The first consideration for me is price-point.  If consumers do not have an appreciation of the features that they say they want in the form of willingness to pay for them, it creates a non-starter.  Price is the great separator.  Elaborate and exotic materials can be thrown out if the price potential isn’t there.  Volume, or the number of units that can potentially be sold at a specified price point, is the second qualifying factor.  Price, volume, speed of delivery, and level of desired customization round out how much freedom the designer/engineer has to work with to come up with a solution for this market.
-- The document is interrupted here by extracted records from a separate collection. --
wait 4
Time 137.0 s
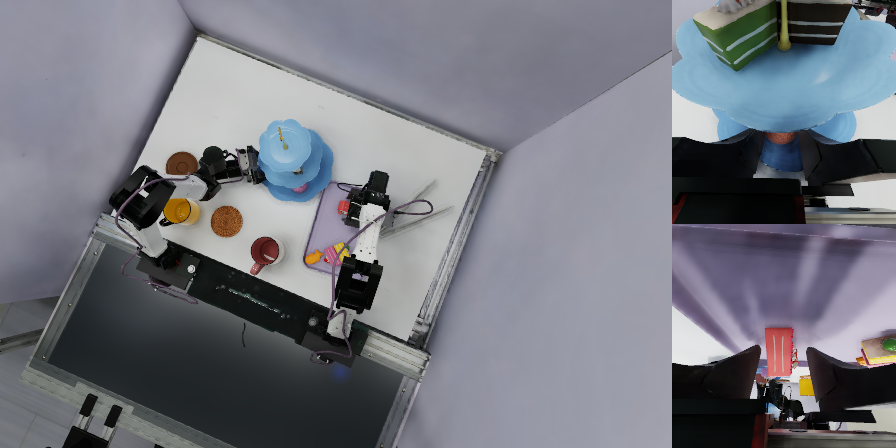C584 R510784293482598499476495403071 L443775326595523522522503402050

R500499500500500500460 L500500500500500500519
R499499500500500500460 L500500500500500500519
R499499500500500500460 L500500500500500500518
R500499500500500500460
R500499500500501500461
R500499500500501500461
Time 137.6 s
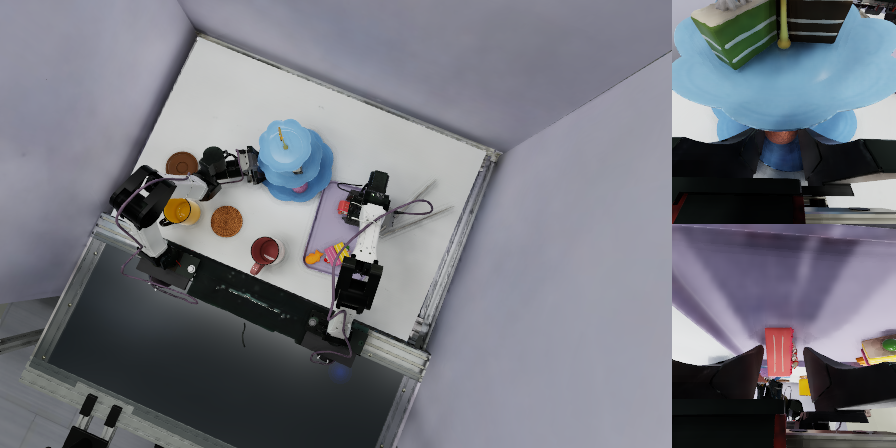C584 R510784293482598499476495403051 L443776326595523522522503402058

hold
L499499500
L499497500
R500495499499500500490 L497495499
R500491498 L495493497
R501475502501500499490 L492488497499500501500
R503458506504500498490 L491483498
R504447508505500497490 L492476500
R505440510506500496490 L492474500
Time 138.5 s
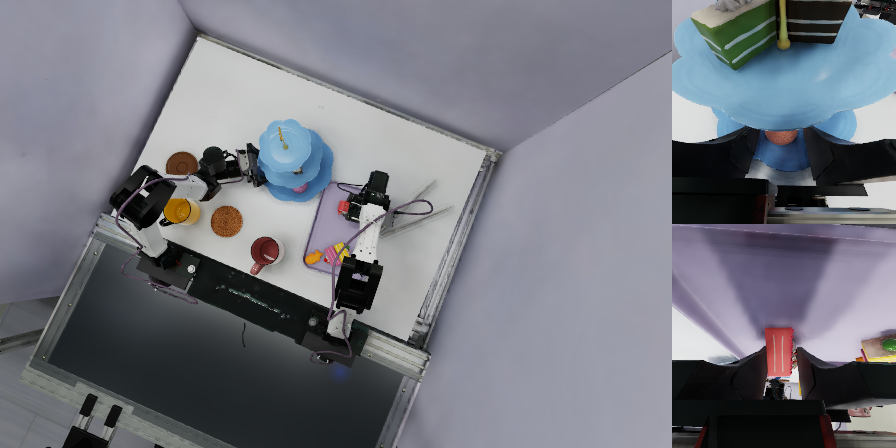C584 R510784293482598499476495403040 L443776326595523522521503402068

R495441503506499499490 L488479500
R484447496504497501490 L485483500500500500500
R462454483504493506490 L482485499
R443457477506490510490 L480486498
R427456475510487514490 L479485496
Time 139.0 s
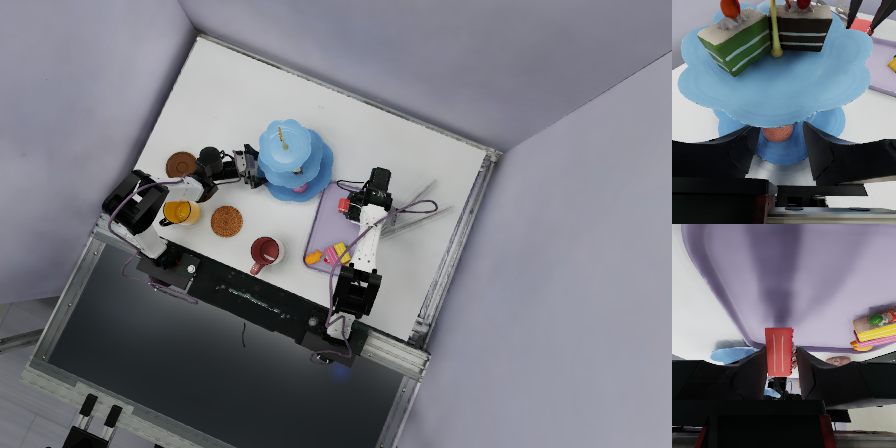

These non-engineering, commercial factors form the design intent which lead the actual design of the product.  The journey starts at the end but travels back to the beginning at the head for the actual creation of the design.  Design is a rapid-fire process of taking bits and pieces of machine and material capabilities and mixing them up until a unique and valuable solution is discovered.  Once discovered it needs to receive the approval of the potential consumers which doesn’t always happen.  In any case, it is usually back to the drawings board until an approved solution is accepted.  Many great designer ideas have fallen like scrap to the design room floor.

2Fold® is a disruptive design because it joins materials not often used together by window and door makers to create a unique solution for lovers of modern, sleek design.  I hope you agree with the value proposition we offer.